Sathyu shot his Kahan Kahan Se Guzar Gaya in Kolkota. The film starring Anil Kapoor, Sharon Prabhakar, Nitin Sethi, Neesha Singh, Reeta Rani Kaul. He got the help of West Bengal government for the film. This film is about the state of helplessness in youth, about their drifting away from responsibilities. Ghalige is Sathyu’s return to his favourite theme of secularism. He addressed the Khalistan issue, through the prism of caste and religion. Ghalige dealt with the politics of secularism at a critical historical junction.
He dealt with the still relevant issue of Devadasis (exploitation of women in the name of tradition). The film explores the conflict between tradition and modernity. The film was premiered at Ahmedabad International Film Festival and screened at Minsk International Film Festival at Belarus. Sathyu also made Kotta, a film based on the novel by former chief minister, M. Veerappa Moily.
Despite engaging in films, Sathyu has not neglected his passion for theatre. He started his career as a stage art director and turned out to be one of the forerunners of Indian Peoples Theatre Academy (IPTA). His first love has always been theatre. Ever since Sathyu has been making films at regular intervals, but has never left his contact with the stage. Till date, he has directed nine plays including Dara Shikoh, Mudrarakshasa, Aakhri Shama, Rashoman, Bakri (Kuri in Kannada), Girija Ke Sapne, Mote Ram Ka Satyagrah, Emil’s Enemies (a play around the last assassination attempt on Adolf Hitler-Emil was the code name given by the German underground for Hitler), Safed Kundali, Amritha, and Gulebakavali. His play Dara Shikoh is considered as a modern classic and turning point of traditional theatrical sensibilities. Another of his landmark play is Amrita based on the work of Danish Iqbal. This play brings into focus the perpetual mystic love of Amritha Preetam, the renowned Punjabi writer. His stage design set a new standard for theatre and cinema. He uses his distinctive stagecraft in the films too to make political statements.

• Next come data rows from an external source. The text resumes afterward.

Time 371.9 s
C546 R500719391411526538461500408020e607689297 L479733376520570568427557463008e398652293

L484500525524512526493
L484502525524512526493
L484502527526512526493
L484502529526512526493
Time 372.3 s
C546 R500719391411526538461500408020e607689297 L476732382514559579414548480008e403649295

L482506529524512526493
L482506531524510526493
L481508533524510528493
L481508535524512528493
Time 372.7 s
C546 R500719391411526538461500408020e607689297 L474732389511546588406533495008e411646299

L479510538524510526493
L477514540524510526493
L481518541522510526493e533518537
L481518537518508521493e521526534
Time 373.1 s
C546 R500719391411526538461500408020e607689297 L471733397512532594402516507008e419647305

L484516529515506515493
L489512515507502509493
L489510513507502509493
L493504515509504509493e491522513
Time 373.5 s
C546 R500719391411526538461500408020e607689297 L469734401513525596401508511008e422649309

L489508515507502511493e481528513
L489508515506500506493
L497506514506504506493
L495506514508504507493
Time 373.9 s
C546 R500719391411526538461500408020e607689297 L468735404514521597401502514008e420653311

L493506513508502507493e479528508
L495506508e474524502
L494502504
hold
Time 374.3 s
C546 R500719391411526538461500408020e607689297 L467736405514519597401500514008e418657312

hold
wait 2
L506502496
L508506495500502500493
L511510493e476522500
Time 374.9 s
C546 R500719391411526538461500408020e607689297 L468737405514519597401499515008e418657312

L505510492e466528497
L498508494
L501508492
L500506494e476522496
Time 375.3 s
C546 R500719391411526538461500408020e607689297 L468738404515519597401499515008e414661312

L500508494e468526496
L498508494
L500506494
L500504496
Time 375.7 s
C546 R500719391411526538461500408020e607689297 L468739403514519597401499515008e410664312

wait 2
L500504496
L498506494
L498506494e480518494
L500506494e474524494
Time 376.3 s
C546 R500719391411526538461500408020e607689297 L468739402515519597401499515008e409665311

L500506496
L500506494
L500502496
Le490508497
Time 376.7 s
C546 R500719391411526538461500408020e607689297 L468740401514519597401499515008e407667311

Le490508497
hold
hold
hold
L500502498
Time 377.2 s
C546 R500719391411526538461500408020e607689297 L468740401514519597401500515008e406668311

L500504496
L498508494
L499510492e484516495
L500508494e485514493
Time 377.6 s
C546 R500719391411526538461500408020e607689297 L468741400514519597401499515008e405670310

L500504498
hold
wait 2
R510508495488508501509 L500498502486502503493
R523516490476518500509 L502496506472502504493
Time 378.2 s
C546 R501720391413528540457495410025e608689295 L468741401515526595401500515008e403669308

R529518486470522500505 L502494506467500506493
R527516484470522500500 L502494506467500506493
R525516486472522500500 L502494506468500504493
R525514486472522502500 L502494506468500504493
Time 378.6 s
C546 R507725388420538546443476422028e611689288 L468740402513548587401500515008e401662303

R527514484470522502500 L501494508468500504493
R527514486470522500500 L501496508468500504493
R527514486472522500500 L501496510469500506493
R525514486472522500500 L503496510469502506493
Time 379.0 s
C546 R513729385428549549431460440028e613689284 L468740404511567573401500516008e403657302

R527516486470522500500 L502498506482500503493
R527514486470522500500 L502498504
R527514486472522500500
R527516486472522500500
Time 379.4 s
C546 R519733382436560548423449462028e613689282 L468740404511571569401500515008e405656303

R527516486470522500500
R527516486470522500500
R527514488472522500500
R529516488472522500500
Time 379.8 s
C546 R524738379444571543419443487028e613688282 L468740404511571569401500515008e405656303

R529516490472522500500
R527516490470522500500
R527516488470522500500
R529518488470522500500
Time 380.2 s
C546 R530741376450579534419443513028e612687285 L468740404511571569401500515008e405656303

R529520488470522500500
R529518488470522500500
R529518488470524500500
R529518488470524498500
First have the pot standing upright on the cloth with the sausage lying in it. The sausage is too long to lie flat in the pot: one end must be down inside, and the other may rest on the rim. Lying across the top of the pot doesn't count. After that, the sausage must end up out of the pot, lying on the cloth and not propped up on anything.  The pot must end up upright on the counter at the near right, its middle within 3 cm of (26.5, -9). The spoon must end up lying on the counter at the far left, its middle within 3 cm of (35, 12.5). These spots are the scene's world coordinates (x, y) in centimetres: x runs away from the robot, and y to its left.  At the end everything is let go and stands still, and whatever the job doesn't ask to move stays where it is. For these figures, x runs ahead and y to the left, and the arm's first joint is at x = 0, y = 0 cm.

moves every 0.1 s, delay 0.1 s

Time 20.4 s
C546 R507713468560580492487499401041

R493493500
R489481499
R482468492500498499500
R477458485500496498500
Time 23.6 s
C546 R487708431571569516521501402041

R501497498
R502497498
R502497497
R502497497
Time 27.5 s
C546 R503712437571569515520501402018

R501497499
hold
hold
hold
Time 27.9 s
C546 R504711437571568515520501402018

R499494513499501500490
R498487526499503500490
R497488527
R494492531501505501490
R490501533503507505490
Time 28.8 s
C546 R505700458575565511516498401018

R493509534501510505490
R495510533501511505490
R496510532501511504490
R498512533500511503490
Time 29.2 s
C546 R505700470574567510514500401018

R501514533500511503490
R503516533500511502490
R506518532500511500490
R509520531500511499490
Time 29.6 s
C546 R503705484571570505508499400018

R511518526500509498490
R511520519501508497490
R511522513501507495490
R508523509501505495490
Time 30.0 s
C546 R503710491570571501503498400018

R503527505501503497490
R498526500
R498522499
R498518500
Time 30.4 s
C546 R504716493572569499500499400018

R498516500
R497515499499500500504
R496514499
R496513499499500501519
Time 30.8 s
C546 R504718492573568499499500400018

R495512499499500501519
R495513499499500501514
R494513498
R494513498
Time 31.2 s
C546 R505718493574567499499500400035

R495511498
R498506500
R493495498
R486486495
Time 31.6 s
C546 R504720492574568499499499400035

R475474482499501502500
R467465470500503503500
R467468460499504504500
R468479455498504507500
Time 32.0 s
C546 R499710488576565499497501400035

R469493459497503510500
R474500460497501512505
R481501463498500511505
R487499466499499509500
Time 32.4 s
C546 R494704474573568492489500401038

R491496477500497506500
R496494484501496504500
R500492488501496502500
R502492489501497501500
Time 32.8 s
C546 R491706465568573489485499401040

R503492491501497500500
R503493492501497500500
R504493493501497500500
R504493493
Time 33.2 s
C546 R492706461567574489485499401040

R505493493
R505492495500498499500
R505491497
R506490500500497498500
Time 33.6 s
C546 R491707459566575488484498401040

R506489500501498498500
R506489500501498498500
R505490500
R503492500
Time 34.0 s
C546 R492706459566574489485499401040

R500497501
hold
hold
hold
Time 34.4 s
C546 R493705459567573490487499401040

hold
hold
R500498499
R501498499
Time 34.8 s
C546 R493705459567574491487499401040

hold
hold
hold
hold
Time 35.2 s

Taking Sathyu’s contribution to the field of theatre, Sangeet Natak Akademi honoured him with an award and fellowship.
To understand Sathyu’s love for artistic images, one has to watch Ghalib, a sensitively made documentary on the Urdu poet. The film reflects Ghalib’s frustration and repeated attempts to escape from poverty into the freedom of unfettered wandering. The images are drawn from contemporary miniatures, monuments, and drawings. He penetrated into the small screen and made serials such as Pratidhwani, a serial based on stories of Kannada writer Masti Venkatesha Iyengar, Choli-Daaman, Kayar, and Antim Raja of Kodagu.
Most of the films made by Sathyu are political in nature, as he himself admits. “I am branded as a political filmmaker and political theatre person.” In a way, Sathyu reveals an acute eye for the specific realities of the Indian experience, simple and direct.
Even in his nineties, Sathyu still remained an enigmatic figure. With his flowing beard, intense, meditating eyes, he triggers the curiosity of those who talk to him on the issues on public causes. Underlining the importance of performing arts, Sathyu observes that the performing arts have a responsibility to allow debate discussion on socio-economic and political issues. Otherwise, we will become totally immune to the issue the country is facing,” he adds.